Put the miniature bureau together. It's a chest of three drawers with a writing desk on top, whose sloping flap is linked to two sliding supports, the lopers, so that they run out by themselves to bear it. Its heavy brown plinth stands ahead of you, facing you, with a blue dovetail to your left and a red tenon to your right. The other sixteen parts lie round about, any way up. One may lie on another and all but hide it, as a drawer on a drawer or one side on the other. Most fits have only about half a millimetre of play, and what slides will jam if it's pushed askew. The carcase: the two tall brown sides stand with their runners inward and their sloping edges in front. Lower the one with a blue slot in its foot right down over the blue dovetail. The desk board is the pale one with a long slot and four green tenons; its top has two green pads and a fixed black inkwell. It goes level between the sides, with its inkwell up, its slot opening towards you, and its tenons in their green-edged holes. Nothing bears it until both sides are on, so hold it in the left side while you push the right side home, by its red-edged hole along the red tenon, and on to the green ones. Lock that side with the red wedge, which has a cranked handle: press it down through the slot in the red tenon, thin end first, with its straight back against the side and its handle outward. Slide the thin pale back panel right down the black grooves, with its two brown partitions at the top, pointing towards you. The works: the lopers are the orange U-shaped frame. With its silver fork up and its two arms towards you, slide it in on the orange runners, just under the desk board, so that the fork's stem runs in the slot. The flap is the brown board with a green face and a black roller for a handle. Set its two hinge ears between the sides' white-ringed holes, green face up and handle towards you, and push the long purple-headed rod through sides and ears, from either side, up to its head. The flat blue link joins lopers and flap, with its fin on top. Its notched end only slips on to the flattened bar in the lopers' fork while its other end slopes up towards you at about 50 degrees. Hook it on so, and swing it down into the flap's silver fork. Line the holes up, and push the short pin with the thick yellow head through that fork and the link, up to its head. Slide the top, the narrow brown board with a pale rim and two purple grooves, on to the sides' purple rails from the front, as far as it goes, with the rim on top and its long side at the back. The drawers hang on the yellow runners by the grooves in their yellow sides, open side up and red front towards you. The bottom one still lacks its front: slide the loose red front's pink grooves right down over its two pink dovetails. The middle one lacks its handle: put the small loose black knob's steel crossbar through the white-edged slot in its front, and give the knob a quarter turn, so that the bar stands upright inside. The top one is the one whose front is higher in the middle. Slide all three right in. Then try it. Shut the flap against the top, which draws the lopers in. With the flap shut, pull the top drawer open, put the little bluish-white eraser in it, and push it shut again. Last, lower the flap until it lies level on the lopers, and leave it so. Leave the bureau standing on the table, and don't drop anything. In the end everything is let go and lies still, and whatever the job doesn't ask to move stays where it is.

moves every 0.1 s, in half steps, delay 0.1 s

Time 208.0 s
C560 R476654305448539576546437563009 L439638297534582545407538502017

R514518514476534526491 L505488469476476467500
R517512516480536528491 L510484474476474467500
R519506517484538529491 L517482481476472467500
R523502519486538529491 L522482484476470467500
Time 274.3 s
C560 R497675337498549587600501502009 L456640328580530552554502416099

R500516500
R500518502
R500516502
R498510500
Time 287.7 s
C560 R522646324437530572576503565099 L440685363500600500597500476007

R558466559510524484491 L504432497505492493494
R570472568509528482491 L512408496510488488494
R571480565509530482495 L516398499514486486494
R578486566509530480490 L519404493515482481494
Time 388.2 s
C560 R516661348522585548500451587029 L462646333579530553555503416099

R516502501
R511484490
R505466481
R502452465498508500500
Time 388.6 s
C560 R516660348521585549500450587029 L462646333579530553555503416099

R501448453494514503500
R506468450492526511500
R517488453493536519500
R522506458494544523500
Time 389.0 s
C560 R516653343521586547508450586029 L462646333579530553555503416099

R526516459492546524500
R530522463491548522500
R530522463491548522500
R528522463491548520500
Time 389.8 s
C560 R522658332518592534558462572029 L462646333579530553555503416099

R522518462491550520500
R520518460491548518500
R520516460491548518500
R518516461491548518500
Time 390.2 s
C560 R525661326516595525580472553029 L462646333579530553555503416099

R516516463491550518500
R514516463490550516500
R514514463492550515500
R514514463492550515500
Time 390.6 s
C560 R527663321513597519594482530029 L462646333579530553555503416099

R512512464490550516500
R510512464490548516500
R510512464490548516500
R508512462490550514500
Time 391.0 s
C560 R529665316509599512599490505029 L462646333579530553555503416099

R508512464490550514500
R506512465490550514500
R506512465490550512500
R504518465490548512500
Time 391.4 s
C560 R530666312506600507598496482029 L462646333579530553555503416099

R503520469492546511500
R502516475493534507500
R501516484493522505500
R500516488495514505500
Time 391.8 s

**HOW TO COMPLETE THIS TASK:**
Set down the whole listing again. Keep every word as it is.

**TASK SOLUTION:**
Put the miniature bureau together. It's a chest of three drawers with a writing desk on top, whose sloping flap is linked to two sliding supports, the lopers, so that they run out by themselves to bear it. Its heavy brown plinth stands ahead of you, facing you, with a blue dovetail to your left and a red tenon to your right. The other sixteen parts lie round about, any way up. One may lie on another and all but hide it, as a drawer on a drawer or one side on the other. Most fits have only about half a millimetre of play, and what slides will jam if it's pushed askew. The carcase: the two tall brown sides stand with their runners inward and their sloping edges in front. Lower the one with a blue slot in its foot right down over the blue dovetail. The desk board is the pale one with a long slot and four green tenons; its top has two green pads and a fixed black inkwell. It goes level between the sides, with its inkwell up, its slot opening towards you, and its tenons in their green-edged holes. Nothing bears it until both sides are on, so hold it in the left side while you push the right side home, by its red-edged hole along the red tenon, and on to the green ones. Lock that side with the red wedge, which has a cranked handle: press it down through the slot in the red tenon, thin end first, with its straight back against the side and its handle outward. Slide the thin pale back panel right down the black grooves, with its two brown partitions at the top, pointing towards you. The works: the lopers are the orange U-shaped frame. With its silver fork up and its two arms towards you, slide it in on the orange runners, just under the desk board, so that the fork's stem runs in the slot. The flap is the brown board with a green face and a black roller for a handle. Set its two hinge ears between the sides' white-ringed holes, green face up and handle towards you, and push the long purple-headed rod through sides and ears, from either side, up to its head. The flat blue link joins lopers and flap, with its fin on top. Its notched end only slips on to the flattened bar in the lopers' fork while its other end slopes up towards you at about 50 degrees. Hook it on so, and swing it down into the flap's silver fork. Line the holes up, and push the short pin with the thick yellow head through that fork and the link, up to its head. Slide the top, the narrow brown board with a pale rim and two purple grooves, on to the sides' purple rails from the front, as far as it goes, with the rim on top and its long side at the back. The drawers hang on the yellow runners by the grooves in their yellow sides, open side up and red front towards you. The bottom one still lacks its front: slide the loose red front's pink grooves right down over its two pink dovetails. The middle one lacks its handle: put the small loose black knob's steel crossbar through the white-edged slot in its front, and give the knob a quarter turn, so that the bar stands upright inside. The top one is the one whose front is higher in the middle. Slide all three right in. Then try it. Shut the flap against the top, which draws the lopers in. With the flap shut, pull the top drawer open, put the little bluish-white eraser in it, and push it shut again. Last, lower the flap until it lies level on the lopers, and leave it so. Leave the bureau standing on the table, and don't drop anything. In the end everything is let go and lies still, and whatever the job doesn't ask to move stays where it is.

moves every 0.1 s, in half steps, delay 0.1 s

Time 208.0 s
C560 R476654305448539576546437563009 L439638297534582545407538502017

R514518514476534526491 L505488469476476467500
R517512516480536528491 L510484474476474467500
R519506517484538529491 L517482481476472467500
R523502519486538529491 L522482484476470467500
Time 274.3 s
C560 R497675337498549587600501502009 L456640328580530552554502416099

R500516500
R500518502
R500516502
R498510500
Time 287.7 s
C560 R522646324437530572576503565099 L440685363500600500597500476007

R558466559510524484491 L504432497505492493494
R570472568509528482491 L512408496510488488494
R571480565509530482495 L516398499514486486494
R578486566509530480490 L519404493515482481494
Time 388.2 s
C560 R516661348522585548500451587029 L462646333579530553555503416099

R516502501
R511484490
R505466481
R502452465498508500500
Time 388.6 s
C560 R516660348521585549500450587029 L462646333579530553555503416099

R501448453494514503500
R506468450492526511500
R517488453493536519500
R522506458494544523500
Time 389.0 s
C560 R516653343521586547508450586029 L462646333579530553555503416099

R526516459492546524500
R530522463491548522500
R530522463491548522500
R528522463491548520500
Time 389.8 s
C560 R522658332518592534558462572029 L462646333579530553555503416099

R522518462491550520500
R520518460491548518500
R520516460491548518500
R518516461491548518500
Time 390.2 s
C560 R525661326516595525580472553029 L462646333579530553555503416099

R516516463491550518500
R514516463490550516500
R514514463492550515500
R514514463492550515500
Time 390.6 s
C560 R527663321513597519594482530029 L462646333579530553555503416099

R512512464490550516500
R510512464490548516500
R510512464490548516500
R508512462490550514500
Time 391.0 s
C560 R529665316509599512599490505029 L462646333579530553555503416099

R508512464490550514500
R506512465490550514500
R506512465490550512500
R504518465490548512500
Time 391.4 s
C560 R530666312506600507598496482029 L462646333579530553555503416099

R503520469492546511500
R502516475493534507500
R501516484493522505500
R500516488495514505500
Time 391.8 s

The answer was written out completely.